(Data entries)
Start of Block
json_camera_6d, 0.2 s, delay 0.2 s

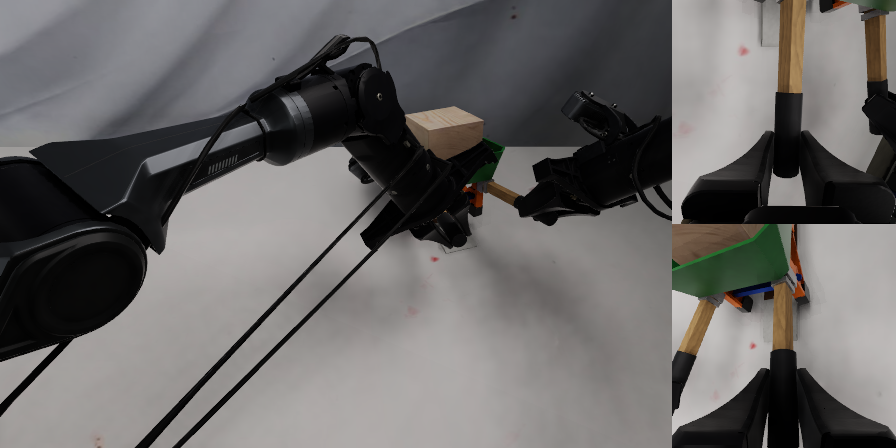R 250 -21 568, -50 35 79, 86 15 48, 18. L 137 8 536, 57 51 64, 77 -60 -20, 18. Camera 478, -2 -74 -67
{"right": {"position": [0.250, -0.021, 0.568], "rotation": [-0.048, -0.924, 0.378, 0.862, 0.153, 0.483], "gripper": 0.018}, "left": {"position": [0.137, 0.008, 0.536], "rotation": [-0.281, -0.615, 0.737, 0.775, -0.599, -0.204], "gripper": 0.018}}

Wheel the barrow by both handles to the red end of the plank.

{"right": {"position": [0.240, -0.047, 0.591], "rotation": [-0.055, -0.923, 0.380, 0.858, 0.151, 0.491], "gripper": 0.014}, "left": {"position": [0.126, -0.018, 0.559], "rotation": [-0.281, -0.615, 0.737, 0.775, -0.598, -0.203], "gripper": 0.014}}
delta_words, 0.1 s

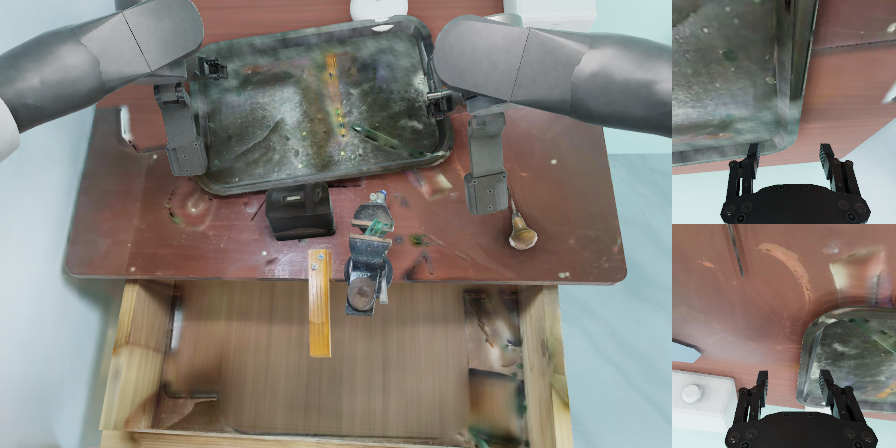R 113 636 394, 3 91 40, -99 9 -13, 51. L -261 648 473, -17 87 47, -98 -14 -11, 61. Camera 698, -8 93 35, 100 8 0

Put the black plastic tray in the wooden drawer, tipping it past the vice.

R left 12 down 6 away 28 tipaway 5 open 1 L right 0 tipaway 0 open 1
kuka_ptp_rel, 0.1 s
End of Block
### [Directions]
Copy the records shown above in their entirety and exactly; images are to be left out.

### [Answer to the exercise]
json_camera_6d, 0.2 s, delay 0.2 s

R 250 -21 568, -50 35 79, 86 15 48, 18. L 137 8 536, 57 51 64, 77 -60 -20, 18. Camera 478, -2 -74 -67
{"right": {"position": [0.250, -0.021, 0.568], "rotation": [-0.048, -0.924, 0.378, 0.862, 0.153, 0.483], "gripper": 0.018}, "left": {"position": [0.137, 0.008, 0.536], "rotation": [-0.281, -0.615, 0.737, 0.775, -0.599, -0.204], "gripper": 0.018}}

Wheel the barrow by both handles to the red end of the plank.

{"right": {"position": [0.240, -0.047, 0.591], "rotation": [-0.055, -0.923, 0.380, 0.858, 0.151, 0.491], "gripper": 0.014}, "left": {"position": [0.126, -0.018, 0.559], "rotation": [-0.281, -0.615, 0.737, 0.775, -0.598, -0.203], "gripper": 0.014}}
delta_words, 0.1 s

R 113 636 394, 3 91 40, -99 9 -13, 51. L -261 648 473, -17 87 47, -98 -14 -11, 61. Camera 698, -8 93 35, 100 8 0

Put the black plastic tray in the wooden drawer, tipping it past the vice.

R left 12 down 6 away 28 tipaway 5 open 1 L right 0 tipaway 0 open 1
kuka_ptp_rel, 0.1 s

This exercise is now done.